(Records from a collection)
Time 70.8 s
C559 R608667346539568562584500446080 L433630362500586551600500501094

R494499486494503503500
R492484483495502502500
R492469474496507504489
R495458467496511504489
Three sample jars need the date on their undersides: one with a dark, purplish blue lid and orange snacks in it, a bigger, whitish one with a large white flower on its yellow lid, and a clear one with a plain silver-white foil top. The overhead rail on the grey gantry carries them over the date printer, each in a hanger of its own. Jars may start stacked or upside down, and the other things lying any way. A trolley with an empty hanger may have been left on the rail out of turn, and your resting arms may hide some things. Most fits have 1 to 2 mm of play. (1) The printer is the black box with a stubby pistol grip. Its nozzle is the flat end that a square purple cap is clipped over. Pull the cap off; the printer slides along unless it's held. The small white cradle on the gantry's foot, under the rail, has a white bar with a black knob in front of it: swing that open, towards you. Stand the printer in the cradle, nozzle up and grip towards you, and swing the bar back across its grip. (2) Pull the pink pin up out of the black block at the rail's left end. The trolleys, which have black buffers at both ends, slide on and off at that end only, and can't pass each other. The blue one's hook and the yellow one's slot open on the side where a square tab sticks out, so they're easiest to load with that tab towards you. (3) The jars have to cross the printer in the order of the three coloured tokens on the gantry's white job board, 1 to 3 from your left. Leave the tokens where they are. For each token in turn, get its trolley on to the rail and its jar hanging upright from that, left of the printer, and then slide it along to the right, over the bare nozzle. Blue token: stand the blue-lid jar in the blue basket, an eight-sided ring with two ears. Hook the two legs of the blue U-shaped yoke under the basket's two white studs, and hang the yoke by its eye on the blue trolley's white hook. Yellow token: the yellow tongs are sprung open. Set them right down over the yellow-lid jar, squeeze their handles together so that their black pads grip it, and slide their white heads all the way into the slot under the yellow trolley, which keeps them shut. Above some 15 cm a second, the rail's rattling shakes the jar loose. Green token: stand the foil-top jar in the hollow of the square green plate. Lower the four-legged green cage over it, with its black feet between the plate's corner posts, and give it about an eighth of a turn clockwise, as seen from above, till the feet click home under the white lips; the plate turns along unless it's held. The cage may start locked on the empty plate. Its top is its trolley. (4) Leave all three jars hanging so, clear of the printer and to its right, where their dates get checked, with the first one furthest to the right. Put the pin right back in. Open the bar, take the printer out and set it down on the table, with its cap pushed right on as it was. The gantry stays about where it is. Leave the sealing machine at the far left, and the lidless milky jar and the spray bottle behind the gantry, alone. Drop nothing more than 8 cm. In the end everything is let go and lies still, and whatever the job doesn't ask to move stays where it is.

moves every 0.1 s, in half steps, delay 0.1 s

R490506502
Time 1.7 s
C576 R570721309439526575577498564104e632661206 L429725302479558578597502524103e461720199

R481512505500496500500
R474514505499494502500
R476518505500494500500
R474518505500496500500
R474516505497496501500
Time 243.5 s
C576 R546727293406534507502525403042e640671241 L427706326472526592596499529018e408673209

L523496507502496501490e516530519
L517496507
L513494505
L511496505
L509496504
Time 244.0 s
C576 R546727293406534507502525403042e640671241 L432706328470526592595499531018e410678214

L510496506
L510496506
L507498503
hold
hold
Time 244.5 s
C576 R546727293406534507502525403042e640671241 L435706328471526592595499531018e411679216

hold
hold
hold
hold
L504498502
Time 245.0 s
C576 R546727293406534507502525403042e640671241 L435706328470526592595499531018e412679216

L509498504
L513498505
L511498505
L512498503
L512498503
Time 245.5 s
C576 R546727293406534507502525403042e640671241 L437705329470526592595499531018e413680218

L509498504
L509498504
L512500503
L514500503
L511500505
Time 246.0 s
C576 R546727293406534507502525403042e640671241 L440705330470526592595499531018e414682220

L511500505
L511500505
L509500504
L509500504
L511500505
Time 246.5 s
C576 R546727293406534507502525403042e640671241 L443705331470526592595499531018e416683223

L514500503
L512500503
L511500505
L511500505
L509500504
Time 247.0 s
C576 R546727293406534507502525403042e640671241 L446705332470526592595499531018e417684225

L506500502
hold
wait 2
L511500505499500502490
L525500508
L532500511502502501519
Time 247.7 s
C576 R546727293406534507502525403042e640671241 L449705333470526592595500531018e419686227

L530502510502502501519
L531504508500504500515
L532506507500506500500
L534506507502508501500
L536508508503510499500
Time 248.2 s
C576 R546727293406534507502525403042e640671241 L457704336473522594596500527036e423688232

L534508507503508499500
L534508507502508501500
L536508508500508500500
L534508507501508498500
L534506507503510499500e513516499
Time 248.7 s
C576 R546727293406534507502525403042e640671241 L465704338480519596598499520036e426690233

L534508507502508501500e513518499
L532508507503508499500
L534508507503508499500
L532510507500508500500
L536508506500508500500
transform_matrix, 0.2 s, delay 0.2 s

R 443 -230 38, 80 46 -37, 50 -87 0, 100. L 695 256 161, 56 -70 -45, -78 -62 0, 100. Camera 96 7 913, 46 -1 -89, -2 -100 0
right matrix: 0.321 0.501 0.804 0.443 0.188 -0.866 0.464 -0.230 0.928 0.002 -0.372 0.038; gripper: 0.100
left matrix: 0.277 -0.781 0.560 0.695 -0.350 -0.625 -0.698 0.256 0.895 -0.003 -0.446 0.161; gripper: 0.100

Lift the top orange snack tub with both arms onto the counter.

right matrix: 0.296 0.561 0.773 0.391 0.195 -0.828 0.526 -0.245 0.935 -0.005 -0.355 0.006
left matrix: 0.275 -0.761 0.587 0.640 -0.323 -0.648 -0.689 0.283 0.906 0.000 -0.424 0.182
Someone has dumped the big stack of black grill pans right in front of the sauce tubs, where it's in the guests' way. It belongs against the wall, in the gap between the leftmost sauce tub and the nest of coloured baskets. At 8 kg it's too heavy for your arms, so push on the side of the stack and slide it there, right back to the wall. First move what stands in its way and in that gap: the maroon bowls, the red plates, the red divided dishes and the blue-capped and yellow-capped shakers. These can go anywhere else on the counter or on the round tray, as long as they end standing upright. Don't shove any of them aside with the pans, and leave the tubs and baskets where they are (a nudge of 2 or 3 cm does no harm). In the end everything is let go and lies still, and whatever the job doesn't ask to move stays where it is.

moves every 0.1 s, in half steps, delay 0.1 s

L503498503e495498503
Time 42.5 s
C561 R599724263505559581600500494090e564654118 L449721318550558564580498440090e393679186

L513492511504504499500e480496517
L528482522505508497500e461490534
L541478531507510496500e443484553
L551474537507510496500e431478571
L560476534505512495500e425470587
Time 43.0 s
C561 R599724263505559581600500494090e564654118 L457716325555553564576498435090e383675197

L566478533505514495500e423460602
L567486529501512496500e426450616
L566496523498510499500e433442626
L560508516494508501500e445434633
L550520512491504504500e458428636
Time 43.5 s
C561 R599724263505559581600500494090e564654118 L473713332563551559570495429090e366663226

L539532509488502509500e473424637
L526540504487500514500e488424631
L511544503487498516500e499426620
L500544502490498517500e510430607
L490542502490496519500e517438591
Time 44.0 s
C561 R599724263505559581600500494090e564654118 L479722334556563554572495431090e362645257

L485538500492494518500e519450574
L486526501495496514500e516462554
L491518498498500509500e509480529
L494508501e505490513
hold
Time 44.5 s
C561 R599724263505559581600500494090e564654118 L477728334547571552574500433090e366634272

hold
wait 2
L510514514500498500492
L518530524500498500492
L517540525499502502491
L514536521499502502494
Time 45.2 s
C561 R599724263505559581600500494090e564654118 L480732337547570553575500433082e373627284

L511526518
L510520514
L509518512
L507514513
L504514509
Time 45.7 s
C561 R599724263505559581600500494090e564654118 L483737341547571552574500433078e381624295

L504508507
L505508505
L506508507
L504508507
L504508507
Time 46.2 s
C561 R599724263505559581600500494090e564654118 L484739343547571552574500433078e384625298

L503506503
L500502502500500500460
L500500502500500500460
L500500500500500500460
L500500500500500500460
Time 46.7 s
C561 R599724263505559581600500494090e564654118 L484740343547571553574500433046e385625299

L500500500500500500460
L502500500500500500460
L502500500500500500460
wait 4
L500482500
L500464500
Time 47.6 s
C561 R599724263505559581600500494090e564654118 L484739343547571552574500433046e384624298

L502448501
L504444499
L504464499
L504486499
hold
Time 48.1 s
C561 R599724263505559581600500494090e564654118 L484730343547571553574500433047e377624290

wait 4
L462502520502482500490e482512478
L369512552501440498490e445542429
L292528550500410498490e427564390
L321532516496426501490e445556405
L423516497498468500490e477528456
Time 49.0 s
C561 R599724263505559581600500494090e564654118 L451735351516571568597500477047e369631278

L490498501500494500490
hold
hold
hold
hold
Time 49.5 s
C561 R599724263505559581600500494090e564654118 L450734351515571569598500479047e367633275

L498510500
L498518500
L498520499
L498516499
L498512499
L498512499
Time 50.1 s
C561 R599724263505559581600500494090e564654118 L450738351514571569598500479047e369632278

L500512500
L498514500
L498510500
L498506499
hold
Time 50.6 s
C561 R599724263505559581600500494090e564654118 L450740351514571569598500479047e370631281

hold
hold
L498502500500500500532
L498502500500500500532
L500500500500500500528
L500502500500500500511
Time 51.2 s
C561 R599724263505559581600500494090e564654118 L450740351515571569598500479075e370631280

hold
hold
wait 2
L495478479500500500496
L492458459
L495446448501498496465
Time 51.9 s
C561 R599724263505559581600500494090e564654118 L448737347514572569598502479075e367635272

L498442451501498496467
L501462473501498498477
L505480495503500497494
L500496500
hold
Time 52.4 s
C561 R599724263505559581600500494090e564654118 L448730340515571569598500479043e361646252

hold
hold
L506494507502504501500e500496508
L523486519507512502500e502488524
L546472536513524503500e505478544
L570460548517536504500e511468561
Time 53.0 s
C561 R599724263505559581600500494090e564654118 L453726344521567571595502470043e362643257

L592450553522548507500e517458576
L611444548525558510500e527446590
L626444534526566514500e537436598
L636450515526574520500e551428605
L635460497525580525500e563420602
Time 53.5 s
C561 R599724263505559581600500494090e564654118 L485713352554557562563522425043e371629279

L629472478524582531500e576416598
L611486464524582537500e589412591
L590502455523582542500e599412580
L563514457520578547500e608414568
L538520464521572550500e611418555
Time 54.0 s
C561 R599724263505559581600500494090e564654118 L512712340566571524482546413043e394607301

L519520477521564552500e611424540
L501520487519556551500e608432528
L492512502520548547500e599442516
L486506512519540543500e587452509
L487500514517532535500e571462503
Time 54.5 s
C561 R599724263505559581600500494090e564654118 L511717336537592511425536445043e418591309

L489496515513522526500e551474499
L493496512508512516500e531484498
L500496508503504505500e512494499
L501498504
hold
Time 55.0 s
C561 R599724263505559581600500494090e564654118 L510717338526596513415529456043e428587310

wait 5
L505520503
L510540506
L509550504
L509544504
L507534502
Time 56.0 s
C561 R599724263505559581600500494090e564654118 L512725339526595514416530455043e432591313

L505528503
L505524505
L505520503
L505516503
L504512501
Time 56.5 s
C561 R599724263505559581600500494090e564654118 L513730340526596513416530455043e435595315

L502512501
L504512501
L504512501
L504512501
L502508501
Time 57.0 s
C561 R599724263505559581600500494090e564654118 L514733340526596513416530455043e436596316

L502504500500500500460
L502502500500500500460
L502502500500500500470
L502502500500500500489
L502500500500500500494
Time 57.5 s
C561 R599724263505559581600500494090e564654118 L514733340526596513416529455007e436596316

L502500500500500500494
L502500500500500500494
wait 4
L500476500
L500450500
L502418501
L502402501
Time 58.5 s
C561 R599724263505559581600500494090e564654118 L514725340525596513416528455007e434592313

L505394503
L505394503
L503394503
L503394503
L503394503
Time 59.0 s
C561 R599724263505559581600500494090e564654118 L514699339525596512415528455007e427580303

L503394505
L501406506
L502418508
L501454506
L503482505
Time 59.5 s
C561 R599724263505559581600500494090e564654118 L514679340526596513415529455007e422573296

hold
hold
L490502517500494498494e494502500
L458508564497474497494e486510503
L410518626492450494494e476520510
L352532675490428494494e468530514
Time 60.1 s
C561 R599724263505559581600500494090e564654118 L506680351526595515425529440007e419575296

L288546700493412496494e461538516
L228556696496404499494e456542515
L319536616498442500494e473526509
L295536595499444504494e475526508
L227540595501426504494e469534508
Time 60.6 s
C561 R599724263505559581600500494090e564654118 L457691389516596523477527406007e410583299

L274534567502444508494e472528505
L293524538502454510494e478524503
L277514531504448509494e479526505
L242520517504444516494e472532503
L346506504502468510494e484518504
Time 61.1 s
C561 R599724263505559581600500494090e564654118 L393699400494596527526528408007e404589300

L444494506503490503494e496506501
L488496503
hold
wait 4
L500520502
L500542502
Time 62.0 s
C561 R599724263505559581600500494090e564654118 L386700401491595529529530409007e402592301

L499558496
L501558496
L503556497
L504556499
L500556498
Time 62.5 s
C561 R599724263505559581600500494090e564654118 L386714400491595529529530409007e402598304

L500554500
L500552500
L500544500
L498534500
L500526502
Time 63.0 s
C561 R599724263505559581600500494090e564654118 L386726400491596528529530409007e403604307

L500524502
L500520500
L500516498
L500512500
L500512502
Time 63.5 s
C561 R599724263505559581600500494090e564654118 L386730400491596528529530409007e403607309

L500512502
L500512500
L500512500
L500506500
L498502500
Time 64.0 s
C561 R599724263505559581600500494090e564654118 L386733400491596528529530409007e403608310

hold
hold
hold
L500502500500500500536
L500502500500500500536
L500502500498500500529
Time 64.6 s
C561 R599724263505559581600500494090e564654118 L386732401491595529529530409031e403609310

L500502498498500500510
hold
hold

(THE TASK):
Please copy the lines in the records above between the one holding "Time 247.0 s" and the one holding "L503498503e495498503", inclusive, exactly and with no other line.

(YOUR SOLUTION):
Time 247.0 s
C576 R546727293406534507502525403042e640671241 L446705332470526592595499531018e417684225

L506500502
hold
wait 2
L511500505499500502490
L525500508
L532500511502502501519
Time 247.7 s
C576 R546727293406534507502525403042e640671241 L449705333470526592595500531018e419686227

L530502510502502501519
L531504508500504500515
L532506507500506500500
L534506507502508501500
L536508508503510499500
Time 248.2 s
C576 R546727293406534507502525403042e640671241 L457704336473522594596500527036e423688232

L534508507503508499500
L534508507502508501500
L536508508500508500500
L534508507501508498500
L534506507503510499500e513516499
Time 248.7 s
C576 R546727293406534507502525403042e640671241 L465704338480519596598499520036e426690233

L534508507502508501500e513518499
L532508507503508499500
L534508507503508499500
L532510507500508500500
L536508506500508500500
transform_matrix, 0.2 s, delay 0.2 s

R 443 -230 38, 80 46 -37, 50 -87 0, 100. L 695 256 161, 56 -70 -45, -78 -62 0, 100. Camera 96 7 913, 46 -1 -89, -2 -100 0
right matrix: 0.321 0.501 0.804 0.443 0.188 -0.866 0.464 -0.230 0.928 0.002 -0.372 0.038; gripper: 0.100
left matrix: 0.277 -0.781 0.560 0.695 -0.350 -0.625 -0.698 0.256 0.895 -0.003 -0.446 0.161; gripper: 0.100

Lift the top orange snack tub with both arms onto the counter.

right matrix: 0.296 0.561 0.773 0.391 0.195 -0.828 0.526 -0.245 0.935 -0.005 -0.355 0.006
left matrix: 0.275 -0.761 0.587 0.640 -0.323 -0.648 -0.689 0.283 0.906 0.000 -0.424 0.182
Someone has dumped the big stack of black grill pans right in front of the sauce tubs, where it's in the guests' way. It belongs against the wall, in the gap between the leftmost sauce tub and the nest of coloured baskets. At 8 kg it's too heavy for your arms, so push on the side of the stack and slide it there, right back to the wall. First move what stands in its way and in that gap: the maroon bowls, the red plates, the red divided dishes and the blue-capped and yellow-capped shakers. These can go anywhere else on the counter or on the round tray, as long as they end standing upright. Don't shove any of them aside with the pans, and leave the tubs and baskets where they are (a nudge of 2 or 3 cm does no harm). In the end everything is let go and lies still, and whatever the job doesn't ask to move stays where it is.

moves every 0.1 s, in half steps, delay 0.1 s

L503498503e495498503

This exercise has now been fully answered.